Tuesday, December 21, 2010

A Child's Acceptence

I was standing outside my daughter's class the last week of school.  She was going to go to a friend's after class and I had brought her play clothes for her.  I stood quietly out of the way listening to the classroom routines.

They put away their papers, they picked up garbage.  They readied for lunch.  Then the teacher said, "Ok, if you have a sister, you can line up first."  Most of the class came tumbling over to the door, and I felt sad for my daughter, to be alone.  A little wave of sadness went over me for the daughter who is alone instead of the two giggling girls I should have.

But then I saw her dark little head jostling around with those in the line up first, and I was puzzled for half a second.  I thought she hadn't heard the instructions correctly.

Then I smiled.  She did.  My daughter is bright.  She heard them.

It is just that she has always known that she does have a sister.  My heart smiled.  These little moments are a gift for my heart, for the quiet part that grieves my baby who died before I held her. 

The world so often tells us to "get over it" or to "go on".  People think about getting help for us if we continue to remember, so we learn to be quiet.

But the giggle of my daughter lining up, "I do have a sister.  She just lives in heaven". 

A gift.  My daughter is not forgotten.  She is remembered by her brothers and her sister. 

I hugged my daughter and handed her her play clothes and left with a smile.  Grief of a baby is often worse because it seems that there is no one to remember, that your child will slip into the mists of never being known, remembered.  I smiled quietly - she has not been forgotten.

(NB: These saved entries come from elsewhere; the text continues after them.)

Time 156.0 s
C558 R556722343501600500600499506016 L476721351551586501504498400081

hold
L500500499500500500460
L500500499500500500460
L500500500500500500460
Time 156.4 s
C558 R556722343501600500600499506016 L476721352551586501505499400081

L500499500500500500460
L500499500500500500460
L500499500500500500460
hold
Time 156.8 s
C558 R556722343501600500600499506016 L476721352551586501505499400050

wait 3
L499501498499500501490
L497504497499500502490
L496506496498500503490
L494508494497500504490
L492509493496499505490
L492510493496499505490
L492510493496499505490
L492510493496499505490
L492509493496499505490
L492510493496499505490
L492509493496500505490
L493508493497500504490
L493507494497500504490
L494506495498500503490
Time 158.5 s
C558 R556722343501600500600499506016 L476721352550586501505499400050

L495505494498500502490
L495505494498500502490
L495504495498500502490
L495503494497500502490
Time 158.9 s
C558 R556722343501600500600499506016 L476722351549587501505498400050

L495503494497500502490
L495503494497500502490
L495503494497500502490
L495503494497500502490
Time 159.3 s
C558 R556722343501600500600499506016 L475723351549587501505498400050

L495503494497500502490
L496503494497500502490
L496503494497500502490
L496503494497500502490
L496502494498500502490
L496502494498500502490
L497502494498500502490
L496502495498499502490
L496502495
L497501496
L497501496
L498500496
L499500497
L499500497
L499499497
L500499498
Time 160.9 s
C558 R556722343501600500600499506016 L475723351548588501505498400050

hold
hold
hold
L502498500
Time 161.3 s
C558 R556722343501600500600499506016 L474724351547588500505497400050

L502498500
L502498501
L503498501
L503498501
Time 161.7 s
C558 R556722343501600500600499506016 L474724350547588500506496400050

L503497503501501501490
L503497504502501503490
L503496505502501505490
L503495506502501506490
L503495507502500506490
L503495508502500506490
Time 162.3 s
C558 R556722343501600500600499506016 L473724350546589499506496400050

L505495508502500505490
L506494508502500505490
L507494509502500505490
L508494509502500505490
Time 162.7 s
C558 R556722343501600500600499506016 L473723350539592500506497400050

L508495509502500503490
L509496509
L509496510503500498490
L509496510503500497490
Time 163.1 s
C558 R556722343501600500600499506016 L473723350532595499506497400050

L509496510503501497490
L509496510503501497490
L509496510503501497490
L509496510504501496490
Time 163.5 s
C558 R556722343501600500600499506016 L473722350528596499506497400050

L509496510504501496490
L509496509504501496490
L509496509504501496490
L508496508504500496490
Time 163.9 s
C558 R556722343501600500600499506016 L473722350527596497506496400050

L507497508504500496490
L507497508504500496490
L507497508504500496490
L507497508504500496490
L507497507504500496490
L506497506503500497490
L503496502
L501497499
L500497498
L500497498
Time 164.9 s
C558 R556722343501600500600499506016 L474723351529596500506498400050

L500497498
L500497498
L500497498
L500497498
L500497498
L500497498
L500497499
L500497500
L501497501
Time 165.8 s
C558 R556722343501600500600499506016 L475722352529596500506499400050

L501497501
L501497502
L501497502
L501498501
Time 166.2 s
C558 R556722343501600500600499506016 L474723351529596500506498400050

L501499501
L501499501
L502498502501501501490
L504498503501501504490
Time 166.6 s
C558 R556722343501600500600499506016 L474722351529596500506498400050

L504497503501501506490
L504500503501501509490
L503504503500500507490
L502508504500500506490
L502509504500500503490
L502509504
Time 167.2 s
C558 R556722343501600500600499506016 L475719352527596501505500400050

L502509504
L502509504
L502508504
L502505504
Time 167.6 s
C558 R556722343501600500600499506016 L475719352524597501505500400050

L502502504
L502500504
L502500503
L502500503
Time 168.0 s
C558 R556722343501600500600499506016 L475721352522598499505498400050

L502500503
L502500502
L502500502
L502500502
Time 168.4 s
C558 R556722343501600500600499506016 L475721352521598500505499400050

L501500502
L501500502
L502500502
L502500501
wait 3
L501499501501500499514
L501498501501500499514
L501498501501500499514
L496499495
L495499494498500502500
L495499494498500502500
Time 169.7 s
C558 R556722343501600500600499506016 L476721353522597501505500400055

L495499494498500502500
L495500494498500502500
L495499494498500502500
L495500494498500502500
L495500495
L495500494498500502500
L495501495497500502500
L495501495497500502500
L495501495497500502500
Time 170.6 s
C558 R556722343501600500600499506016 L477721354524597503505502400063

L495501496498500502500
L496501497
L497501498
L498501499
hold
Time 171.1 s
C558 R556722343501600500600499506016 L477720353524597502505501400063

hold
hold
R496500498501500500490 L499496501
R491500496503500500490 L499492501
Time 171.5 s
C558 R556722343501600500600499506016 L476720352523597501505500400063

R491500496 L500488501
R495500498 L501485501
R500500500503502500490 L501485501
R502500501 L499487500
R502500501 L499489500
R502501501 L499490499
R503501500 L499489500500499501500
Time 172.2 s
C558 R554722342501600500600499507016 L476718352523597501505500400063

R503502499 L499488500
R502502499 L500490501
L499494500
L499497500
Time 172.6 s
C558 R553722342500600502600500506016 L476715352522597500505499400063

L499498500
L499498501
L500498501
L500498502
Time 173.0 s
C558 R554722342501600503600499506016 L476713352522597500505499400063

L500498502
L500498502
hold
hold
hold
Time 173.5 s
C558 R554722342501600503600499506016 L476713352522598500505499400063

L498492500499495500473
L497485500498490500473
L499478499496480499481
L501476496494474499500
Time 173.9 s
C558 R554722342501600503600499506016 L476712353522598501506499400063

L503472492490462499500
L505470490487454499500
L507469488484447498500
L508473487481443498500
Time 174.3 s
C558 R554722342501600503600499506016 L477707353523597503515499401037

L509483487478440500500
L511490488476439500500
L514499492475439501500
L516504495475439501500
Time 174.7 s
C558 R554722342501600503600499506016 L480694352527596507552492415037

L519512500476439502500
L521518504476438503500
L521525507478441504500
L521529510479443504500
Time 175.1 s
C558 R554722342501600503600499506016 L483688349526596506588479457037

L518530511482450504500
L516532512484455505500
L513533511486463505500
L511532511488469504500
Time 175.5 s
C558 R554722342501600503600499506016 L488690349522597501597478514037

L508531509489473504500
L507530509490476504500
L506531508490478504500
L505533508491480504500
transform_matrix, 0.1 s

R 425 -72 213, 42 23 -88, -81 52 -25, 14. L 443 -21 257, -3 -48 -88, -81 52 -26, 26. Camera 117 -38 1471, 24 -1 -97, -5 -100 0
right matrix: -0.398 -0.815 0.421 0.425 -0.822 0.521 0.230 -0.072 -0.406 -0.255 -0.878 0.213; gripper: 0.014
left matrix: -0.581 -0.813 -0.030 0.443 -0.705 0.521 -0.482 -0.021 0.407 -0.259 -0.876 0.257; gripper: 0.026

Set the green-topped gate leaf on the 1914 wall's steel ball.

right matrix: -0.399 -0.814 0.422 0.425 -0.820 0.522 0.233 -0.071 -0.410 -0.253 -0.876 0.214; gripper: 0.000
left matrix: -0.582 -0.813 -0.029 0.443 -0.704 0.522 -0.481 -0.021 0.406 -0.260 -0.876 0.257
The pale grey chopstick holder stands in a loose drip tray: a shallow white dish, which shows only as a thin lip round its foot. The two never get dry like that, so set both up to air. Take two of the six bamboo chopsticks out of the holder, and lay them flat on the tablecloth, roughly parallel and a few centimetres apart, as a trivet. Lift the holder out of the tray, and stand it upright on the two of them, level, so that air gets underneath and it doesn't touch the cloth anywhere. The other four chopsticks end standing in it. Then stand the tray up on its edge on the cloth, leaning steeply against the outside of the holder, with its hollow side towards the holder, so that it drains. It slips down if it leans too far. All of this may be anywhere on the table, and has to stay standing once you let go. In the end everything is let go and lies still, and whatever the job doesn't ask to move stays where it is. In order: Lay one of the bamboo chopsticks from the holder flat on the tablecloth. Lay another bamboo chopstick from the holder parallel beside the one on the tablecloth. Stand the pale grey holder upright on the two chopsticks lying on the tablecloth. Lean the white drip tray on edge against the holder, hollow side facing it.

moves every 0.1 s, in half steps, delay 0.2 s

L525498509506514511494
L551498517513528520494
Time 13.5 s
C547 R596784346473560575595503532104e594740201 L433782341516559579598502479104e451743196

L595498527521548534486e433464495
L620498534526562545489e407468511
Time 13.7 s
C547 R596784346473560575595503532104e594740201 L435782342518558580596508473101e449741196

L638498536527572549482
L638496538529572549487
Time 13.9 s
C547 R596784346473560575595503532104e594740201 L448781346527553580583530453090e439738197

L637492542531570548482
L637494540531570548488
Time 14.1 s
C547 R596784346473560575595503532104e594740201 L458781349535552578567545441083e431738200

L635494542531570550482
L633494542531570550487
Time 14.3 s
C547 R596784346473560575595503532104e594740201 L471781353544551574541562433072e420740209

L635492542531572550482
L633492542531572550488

You know what else?  My kids are less afraid of death than I was as a child.  Death is only to them, going on in life.  Heaven is not a strange place - it is where their sister is, where we will all be together one day.  I am thankful that I did not keep their sister's short life and sudden death from them to sheild them.  I gave them a gift with the knowledge of her existence - they know there is a reality beyond death.

And they surprise me with their matter-of-fact acceptance of the sister none of us has yet met.  That makes me heart smile.